OJ maker sues Trump over Brazil tariffs saying his plan could drive up consumer costs by 25%
Johanna Foods warns that Trump's blanket levy, due to take effect on August 1, could result in a $70 million hit to its business, leading to likely layoffs and a 25 percent increase in the price of orange juice on supermarket shelves.
The company said that it and its subsidiary, Johanna Beverage Company, supply nearly three-quarters of private-label, not-from-concentrate orange juice consumed in the United States.
They supply a number of major mass grocery retailers, including Aldi, Walmart, Sam's Club, Wegman's, Safeway, and Albertsons.
Trump's tariff would represent a particular blow because, by the Department of Agriculture's own estimate, Brazil supplies more than half of the orange juice on shelves in American stores, and 80 percent of the global total.
White House spokesperson Kush Desai told The Independent: 'The administration is legally and fairly using tariff powers that have been granted to the executive branch by the Constitution and Congress to level the playing field for American workers and safeguard our national security.'
Johanna argues in its lawsuit that Trump's threat against Brazil, revealed in a letter sent to the country's president Luiz Inacio Lula da Silva on July 9, was not a formal executive order and did not provide any legal basis for the action.
The president followed up his letter by alleging on Truth Social that President Lula had engaged in a 'Witch Hunt that should end IMMEDIATELY!' after charges were brought against his right-wing predecessor, Jair Bolsonaro, a friend of the American who has been nicknamed the 'Trump of the Tropics' and who has been accused of plotting a coup.
Lula responded angrily on X with a vow to reciprocate with tariffs of his own on American imports, writing: 'Brazil is a sovereign nation with independent institutions and will not accept any form of tutelage.
'Any measure to increase tariffs unilaterally will be responded to in light of Brazil's Law of Economic Reciprocity.'
Trump's economic adviser, Kevin Hassett,struggled to explain the tariffs in an interview with Jonathan Karl on ABC News earlier this month, saying: 'The bottom line is the president has been very frustrated with negotiations with Brazil and also with the actions of Brazil.
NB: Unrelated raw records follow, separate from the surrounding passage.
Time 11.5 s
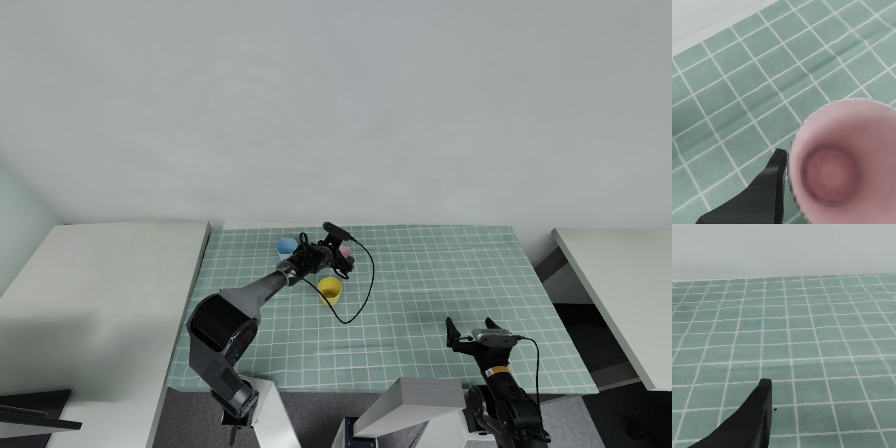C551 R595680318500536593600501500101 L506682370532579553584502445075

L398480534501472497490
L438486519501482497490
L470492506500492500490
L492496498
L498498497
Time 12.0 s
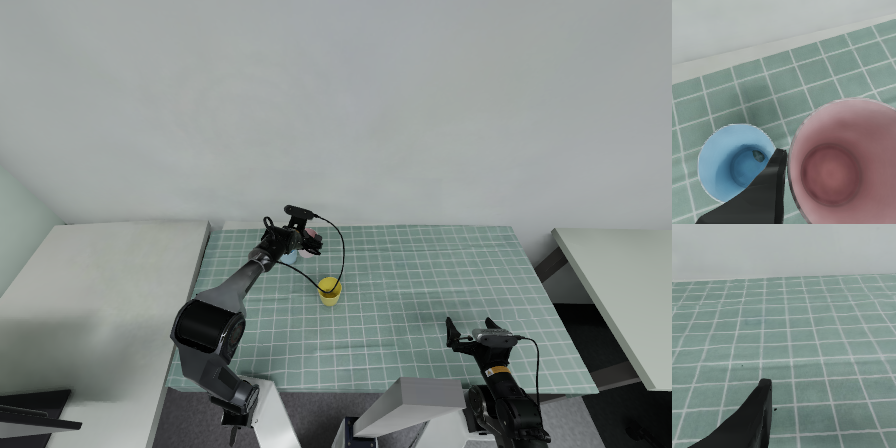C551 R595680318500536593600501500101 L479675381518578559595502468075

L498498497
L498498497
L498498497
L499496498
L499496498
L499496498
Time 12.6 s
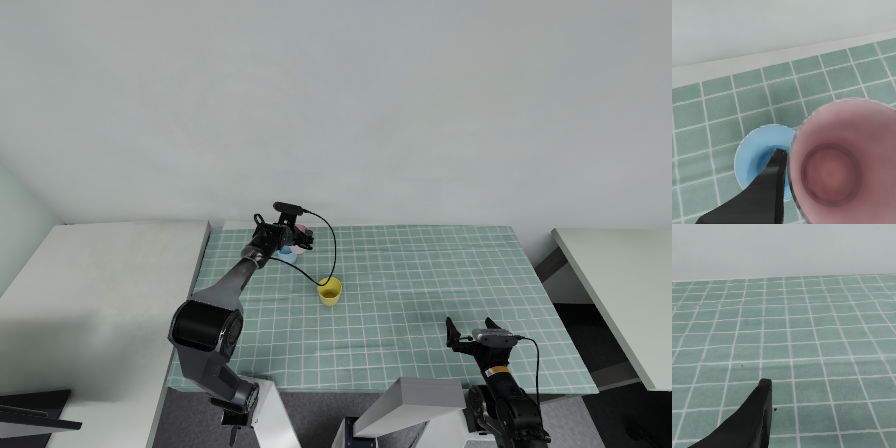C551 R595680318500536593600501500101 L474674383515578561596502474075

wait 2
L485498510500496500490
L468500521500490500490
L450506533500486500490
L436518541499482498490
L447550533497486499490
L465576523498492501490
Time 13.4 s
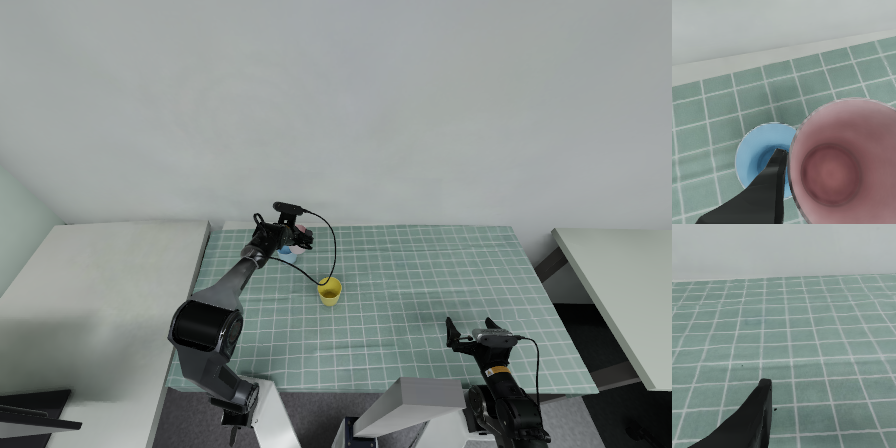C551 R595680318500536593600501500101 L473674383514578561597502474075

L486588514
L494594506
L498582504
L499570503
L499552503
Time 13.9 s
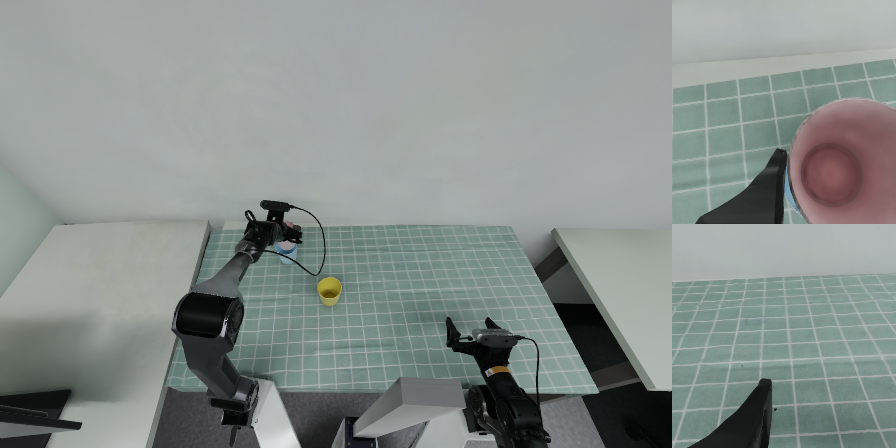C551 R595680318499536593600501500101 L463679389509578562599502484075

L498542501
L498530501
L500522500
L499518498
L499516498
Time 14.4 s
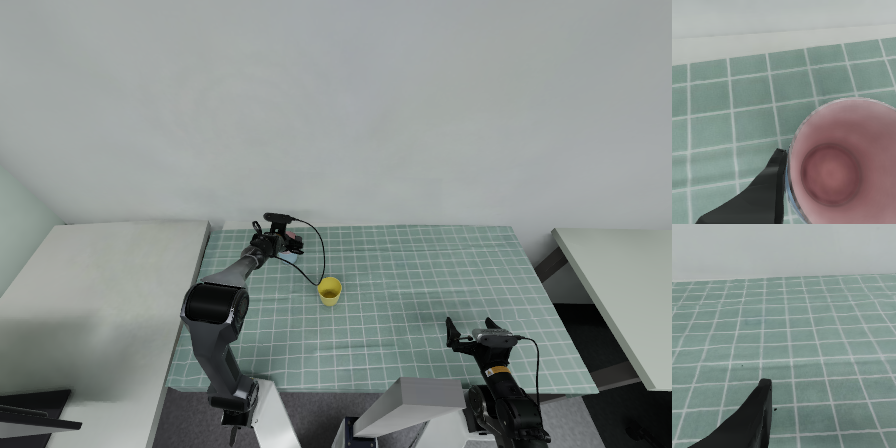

In the end, though, you know, we're trying to put America first.'
Karl argued that the Bolsonaro case before the Brazilian Supreme Court was irrelevant to the U.S. national interest and left the adviser floundering by asking: 'On what authority does the president have to impose tariffs on a country because he doesn't like what that country's judicial system is handling a specific case?'
Even before the tariffs have been enacted, Trump's threats have had an adverse impact on the South American nation's citrus belt, where orange prices have already dropped to $8 a box, about half of what they were in July 2024, according to the University of Sao Paulo's Cepea index.
'You are not going to spend money to harvest and not have anyone to sell to,' dismayed Minas Gerais farmer Fabricio Vidal told Reuters.